Monday, October 26, 2009

Hyderabad 6

A rather late start today at the ramble file. There's this funny scene in many comedy movies, where a strong man pus his palm on a little guy's head, and he keeps swinging and swinging. I can see myself doing just that. I gotta change something fundamental in my approach. Wonder what it is. RK anna said that recognizing the problems is the biggest step toward solving them. The problem is coming into focus, slowly. I'm snapping at it's heels, around the edges. Once I figure out how to tackle the strong guy, I'll be rushing faster than ever.

I wanted to write today, a couple of times. I cant remember what about, but it felt good at the moment. Oh, by the way, I got a call at 1:00 last night. You know who it was. 'I'm feeling low, I have no one else to call', she says. The next hour passed in self pity, sobbing and basically a full spectrum of sorrow from a very steady pessimistic viewpoint. I was glad to go back to sleep. Of course, she was reluctant to leave, even after 2:00. I think I'll switch my phone off tonight.

I reworked the story on the Osmania hospital today, according to another one published this morning on Niloufer. I think it fits the format boss asked for, but I'll try and give it another reading.

This is now two days later. The Osmania article fell flat on its face, then flipped over and landed on its chair with a thump. "I'm your reader, help me, don't torture me," was what boss had to say about the article. Wow.

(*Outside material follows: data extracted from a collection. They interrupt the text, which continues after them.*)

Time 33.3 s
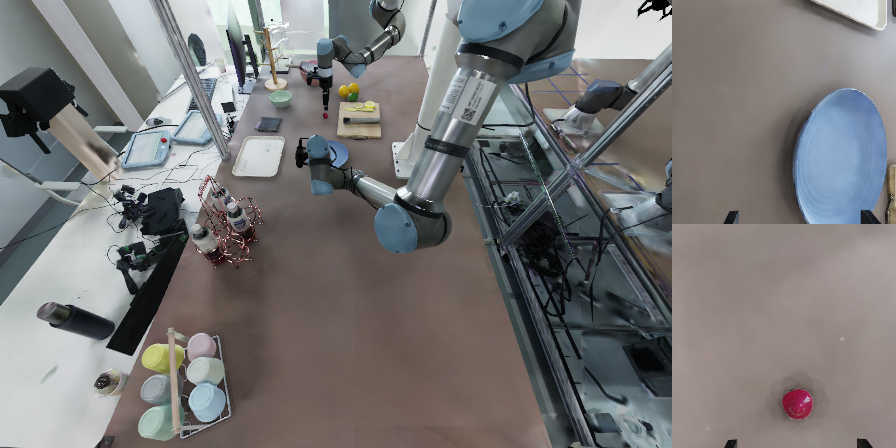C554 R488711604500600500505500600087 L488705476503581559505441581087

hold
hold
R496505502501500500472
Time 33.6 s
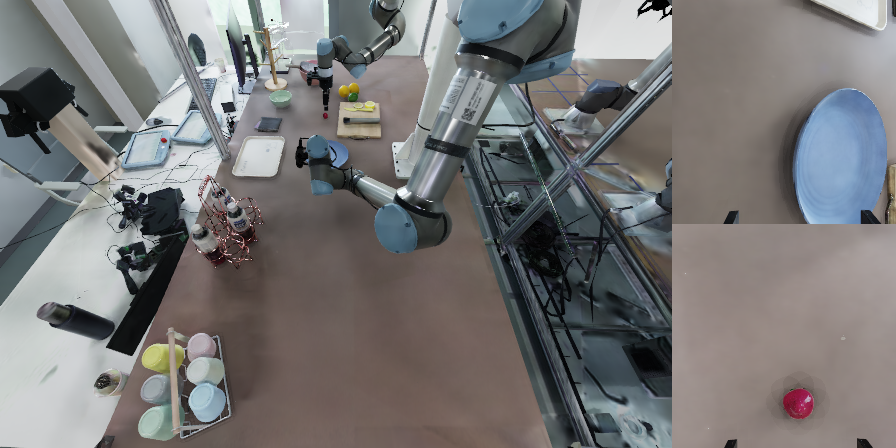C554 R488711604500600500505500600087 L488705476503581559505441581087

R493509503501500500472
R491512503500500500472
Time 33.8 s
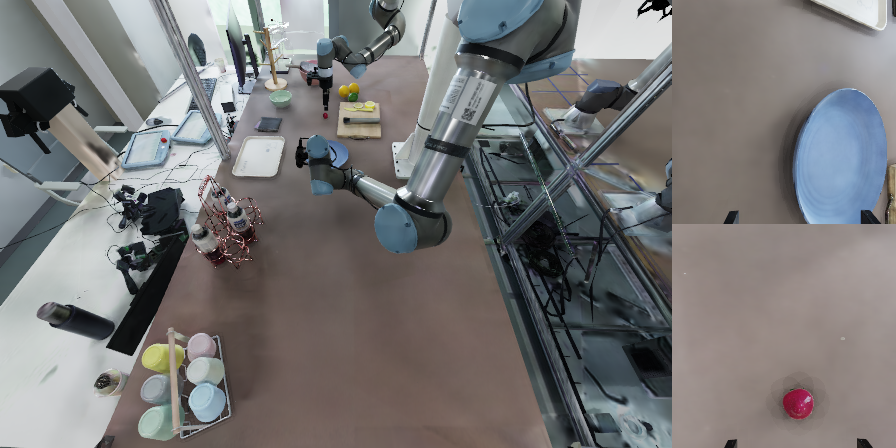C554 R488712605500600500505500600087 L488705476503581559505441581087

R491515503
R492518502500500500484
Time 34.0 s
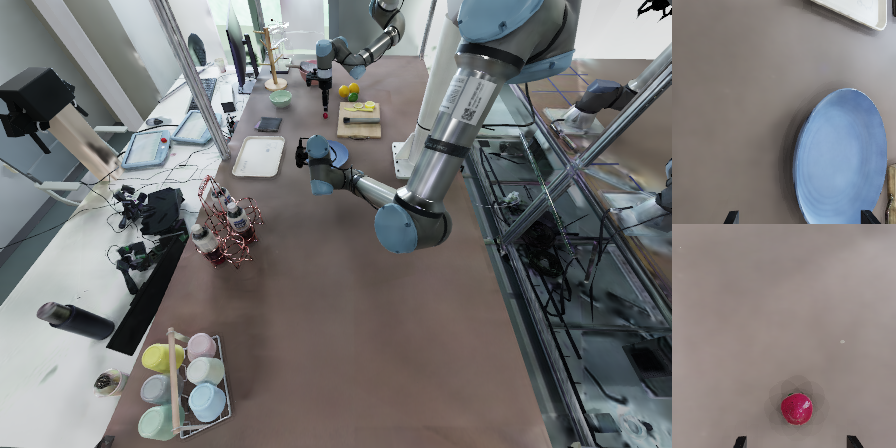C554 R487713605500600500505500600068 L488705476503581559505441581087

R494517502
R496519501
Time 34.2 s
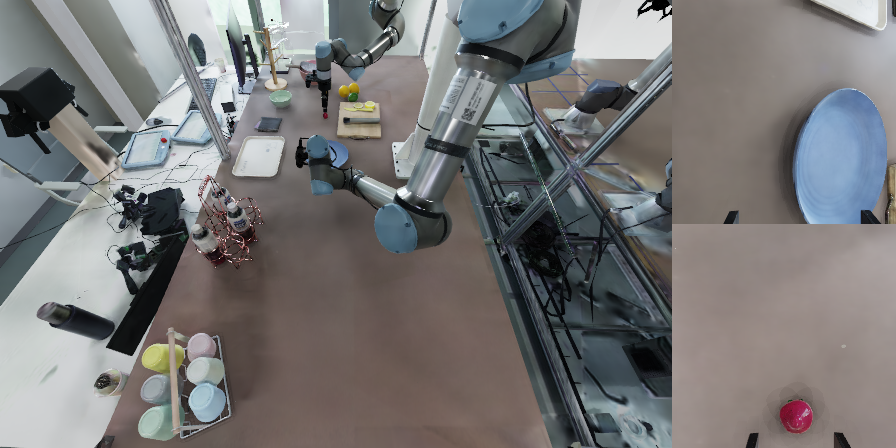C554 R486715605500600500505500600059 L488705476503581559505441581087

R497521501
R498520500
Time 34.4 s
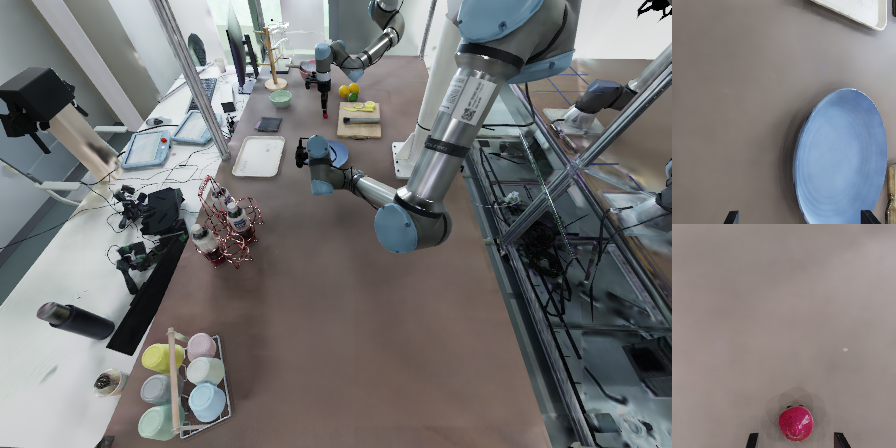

I think I'm finally beginning to learn. Another oft heard phrase comes to mind – "put aside your ego if you want to learn." Well, since ordinary human beings cant simply put it aside, circumstances dot he job for them. The boss quite effectively decimated my ego with a few choice lines like the one in the previous paragraph. So now I'm taking a longer look at my circumstances. Changing the viewpoint, so to speak. I'm a fresher. I didn't try to hide this fact, even at the beginning, but now everyone knows it and it's been established. Like boss once confided, I have a one-month probation, by which time I'm supposed to be churning out stories like the rest of the gang. Tomorrow I will reach the two-week mark of the first month. I'm exactly one story old. Two weeks, 14 days. One story. Hmm……now, GG said my career's been made, I think. Made what? Made how? You know, logic dictates that I desire the month never to be over, but I'm awfully curious about the next phase. I can't see anything at all from where I'm standing right now. Where are the stories going to come from? Where?

I just had my lunch. After no breakfast, it was a welcome meal, but lunch brings with it its own horde of problems. I have to make two phone calls, neither of which will yield a story today. I'm so drowsy after that meal that I've decided against lunch in the future. I don't have a story for the day (again) and that in itself tenses me. So I'm really drowsy, I have this nagging feeling of something left undone and I'm tense about having no stories yet. I'm a glass of milk into which a slice of lemon has been thrown in. I'd better make those calls.